The second method is typically known as "multi-pass" lighting. With this, you render each object once per light source and set the device to use additive blending on the output. This causes what you render to be automatically added to the contents of the back-buffer, effectively summing your light contributions. It's main advantages are that it's very easy to implement, it can be done in shader profiles with low instruction limits, and doesn't require you to be a hard limit on the number of lights that can affect a single object. However it can obviously be slow, since you have to render objects multiple times.
Thanks for the reply.

Quote:Original post by MJPThis summing can happen in one of two places: in your shader, or in the ROPs when the shader output is blended with the current contents of the render target.


Forgive me i'm very new to shaders, what do you mean by ROPs?

Quote:Original post by MJPDoing this requires that you send the parameters for all of the light source to your shader, and your shader evaluates the lighting term for each then sums the contributions.


Does this mean i need so send info to my shader from every light in my game?

Quote:Original post by MJPHowever it can obviously be slow, since you have to render objects multiple times.


So perhaps for Demo perposes it might be ok to use 'Multi-pass' as i won't be using loads of lights (maybe one Directional and one Spot)?

Quote:Original post by JimmyDeemo
Forgive me i'm very new to shaders, what do you mean by ROPs?


ROP's are "Render Output Units". They are essentially the final part of the pixel pipeline, where the pixel data is output into GPU memory. They're not programmable, but you can tell them to do certain blending functions. So what I was talking about was using additive blending, which means the ROP will take the color value that the pixel shader came up with, then look at the value of the pixel already in the back-buffer, then add them together and output it to memory.

Quote:Original post by JimmyDeemo
Does this mean i need so send info to my shader from every light in my game?


Well not every light source, just the all of the light sources that affect the object you're drawing. Obviously global light sources such as the sun will affect all objects, but for local spotlights and point lights you can use bounding spheres (or some other method) to determine whether the light will affect any particular object.

Quote:Original post by JimmyDeemo
So perhaps for Demo perposes it might be ok to use 'Multi-pass' as i won't be using loads of lights (maybe one Directional and one Spot)?


Oh yeah for two light sources it's fine, and will be easy for you to get it up and running.
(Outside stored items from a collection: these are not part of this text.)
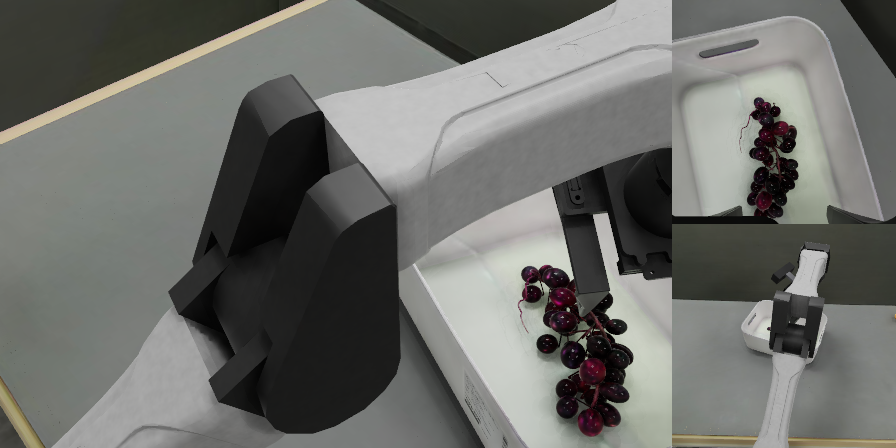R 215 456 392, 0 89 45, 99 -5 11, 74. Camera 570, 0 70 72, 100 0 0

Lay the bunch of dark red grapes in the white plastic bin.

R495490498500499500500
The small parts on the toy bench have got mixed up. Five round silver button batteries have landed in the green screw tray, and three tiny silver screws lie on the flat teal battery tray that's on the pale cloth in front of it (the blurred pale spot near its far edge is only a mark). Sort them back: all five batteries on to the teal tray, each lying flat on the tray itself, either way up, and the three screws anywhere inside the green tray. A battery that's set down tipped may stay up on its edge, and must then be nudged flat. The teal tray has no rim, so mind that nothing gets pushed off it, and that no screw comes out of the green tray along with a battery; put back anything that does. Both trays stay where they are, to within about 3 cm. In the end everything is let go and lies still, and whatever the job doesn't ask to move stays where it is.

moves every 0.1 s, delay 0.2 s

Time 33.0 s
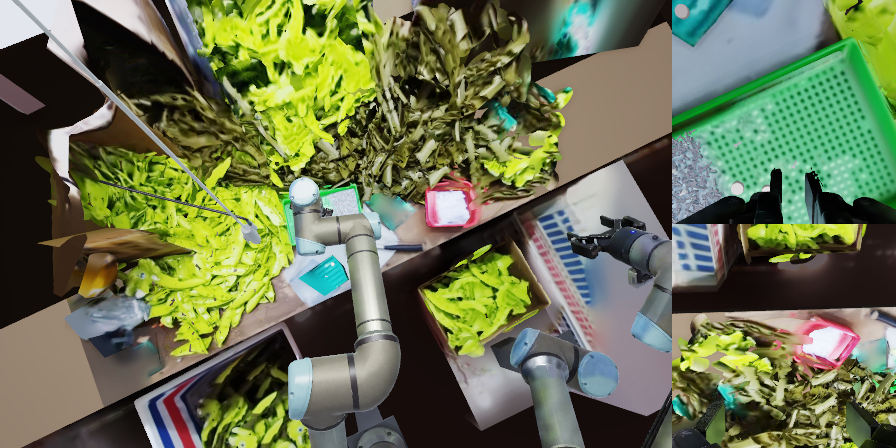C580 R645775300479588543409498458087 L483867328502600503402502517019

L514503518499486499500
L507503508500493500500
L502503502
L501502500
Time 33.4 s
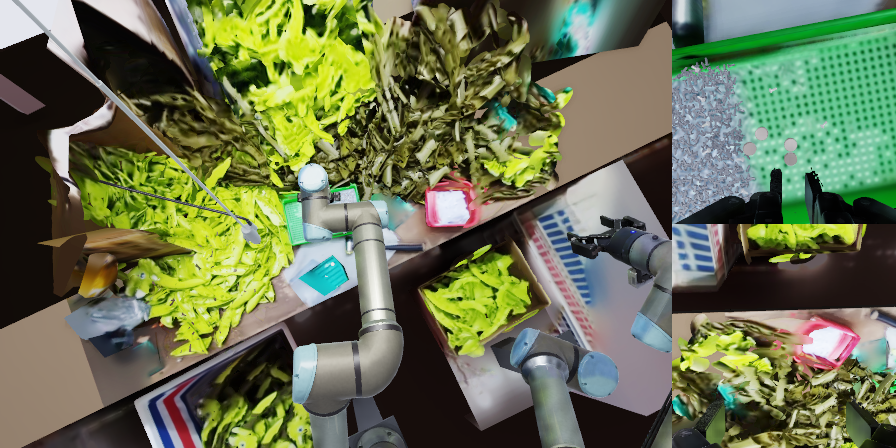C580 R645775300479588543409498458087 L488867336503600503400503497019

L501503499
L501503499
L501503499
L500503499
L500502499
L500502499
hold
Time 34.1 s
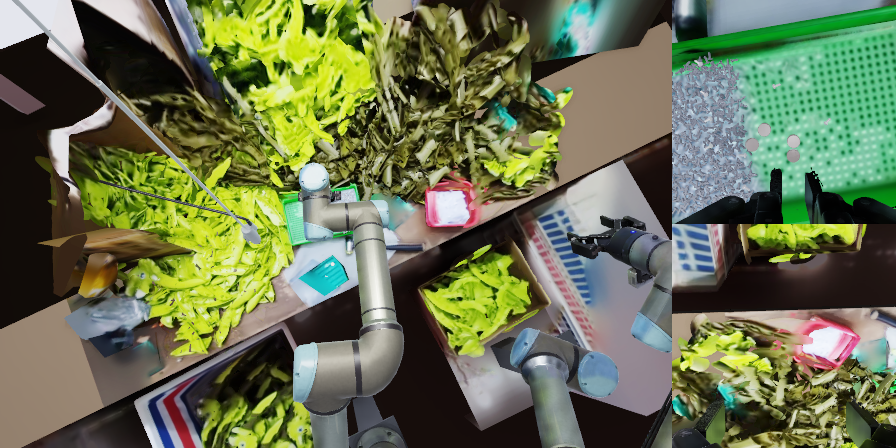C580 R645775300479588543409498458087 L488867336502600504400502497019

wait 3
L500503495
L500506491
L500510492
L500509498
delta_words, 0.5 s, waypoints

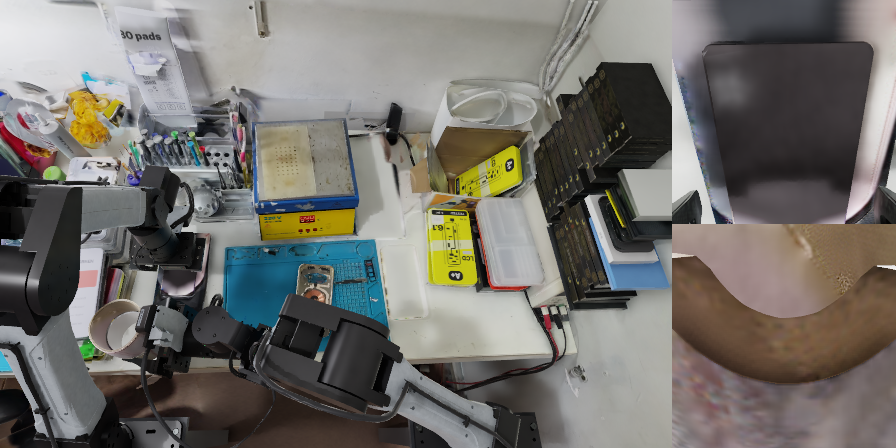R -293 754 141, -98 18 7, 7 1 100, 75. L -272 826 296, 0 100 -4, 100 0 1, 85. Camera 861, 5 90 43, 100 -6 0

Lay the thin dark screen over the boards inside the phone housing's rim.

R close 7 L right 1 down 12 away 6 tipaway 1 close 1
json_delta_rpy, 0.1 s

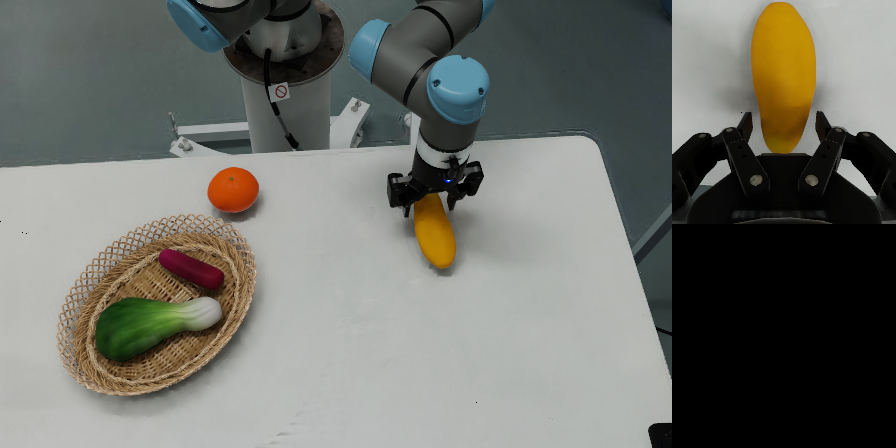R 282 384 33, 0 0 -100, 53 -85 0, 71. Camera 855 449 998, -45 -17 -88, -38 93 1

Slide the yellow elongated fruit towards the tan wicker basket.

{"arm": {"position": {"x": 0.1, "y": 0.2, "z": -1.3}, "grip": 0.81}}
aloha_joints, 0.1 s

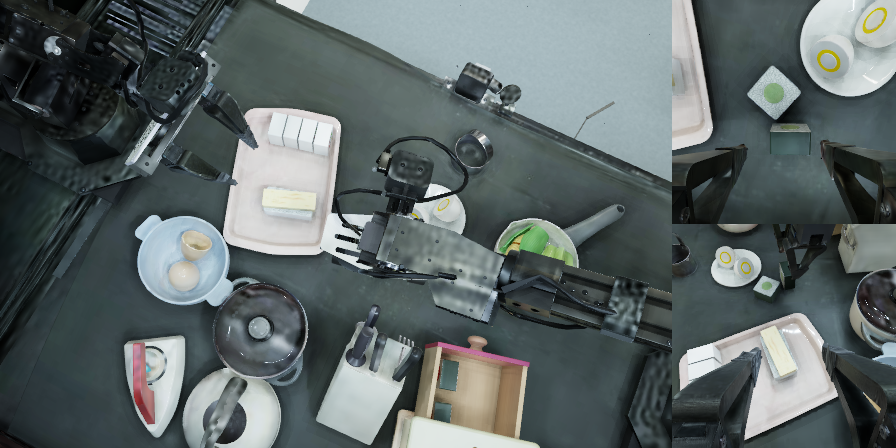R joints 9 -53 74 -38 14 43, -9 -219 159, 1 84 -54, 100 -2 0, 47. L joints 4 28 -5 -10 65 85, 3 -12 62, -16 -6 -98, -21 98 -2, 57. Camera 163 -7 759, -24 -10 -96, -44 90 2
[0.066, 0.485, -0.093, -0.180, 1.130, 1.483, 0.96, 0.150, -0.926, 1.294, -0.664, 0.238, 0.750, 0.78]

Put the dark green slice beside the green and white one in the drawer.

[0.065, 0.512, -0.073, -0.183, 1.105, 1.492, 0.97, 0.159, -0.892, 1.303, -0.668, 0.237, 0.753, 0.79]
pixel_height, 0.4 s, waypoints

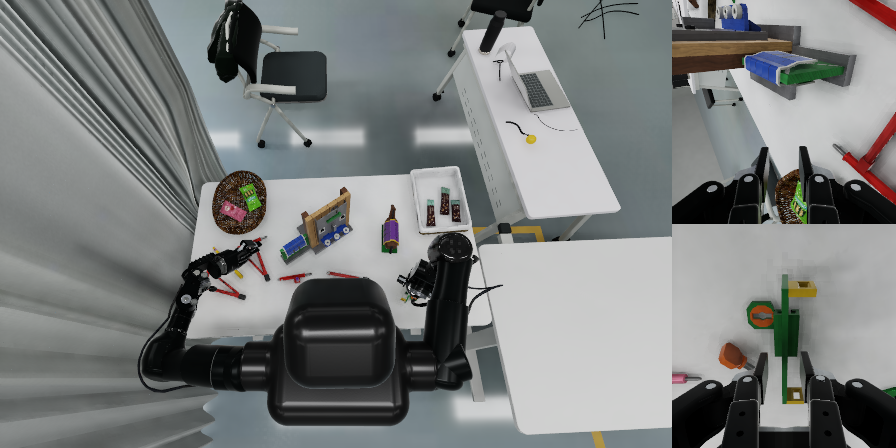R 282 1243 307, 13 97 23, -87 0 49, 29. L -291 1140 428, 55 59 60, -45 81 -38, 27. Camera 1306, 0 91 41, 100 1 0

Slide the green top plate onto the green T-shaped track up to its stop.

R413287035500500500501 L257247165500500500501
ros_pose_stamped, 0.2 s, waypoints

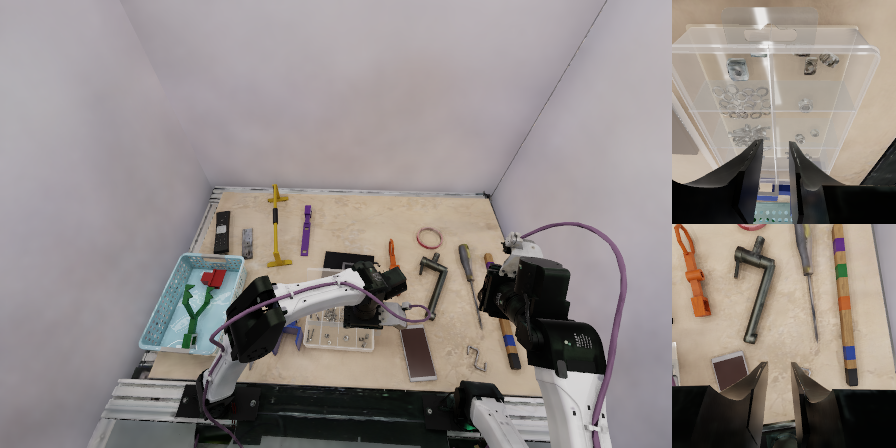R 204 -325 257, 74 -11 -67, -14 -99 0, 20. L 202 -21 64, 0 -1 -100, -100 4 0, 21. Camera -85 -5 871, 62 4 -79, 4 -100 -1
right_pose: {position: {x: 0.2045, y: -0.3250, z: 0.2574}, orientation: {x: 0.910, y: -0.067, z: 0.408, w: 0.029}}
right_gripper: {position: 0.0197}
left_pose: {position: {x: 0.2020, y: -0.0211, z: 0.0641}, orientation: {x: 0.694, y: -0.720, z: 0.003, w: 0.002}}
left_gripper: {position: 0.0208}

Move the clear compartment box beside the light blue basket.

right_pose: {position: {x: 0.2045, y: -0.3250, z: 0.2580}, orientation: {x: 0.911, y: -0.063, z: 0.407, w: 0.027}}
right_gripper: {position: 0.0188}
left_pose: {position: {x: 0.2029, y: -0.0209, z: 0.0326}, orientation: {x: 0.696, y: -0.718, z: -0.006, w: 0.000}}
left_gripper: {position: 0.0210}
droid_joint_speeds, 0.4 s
It really starts to matter more when you have a ton of geometry on screen and lots of light sources.

Ok good, thats given me a better idea of things. I understand now that you would create a bounding cone for spots for example, the length of which i guess would be dependent on the attenuation.

So for multi-pass i would i use the 'Passes' as i understand them in the Effect sense of the word like this;

	//Begin passes	UINT numPasses = 0;	HR( m_FX->Begin(&numPasses, 0) );	for(UINT i = 0; i < numPasses; ++i)	{		HR( m_FX->BeginPass(i) );		drawGrid();		drawCylinders();		drawSpheres();		HR( m_FX->EndPass() );	}	HR( m_FX->End() );


Or would i just call render on each object after each light details has been set in my effect file?
You could do it with the passes in the effect file, but it's not really necessary. It's probably better to just leave your fx file as is and do everything in your app code.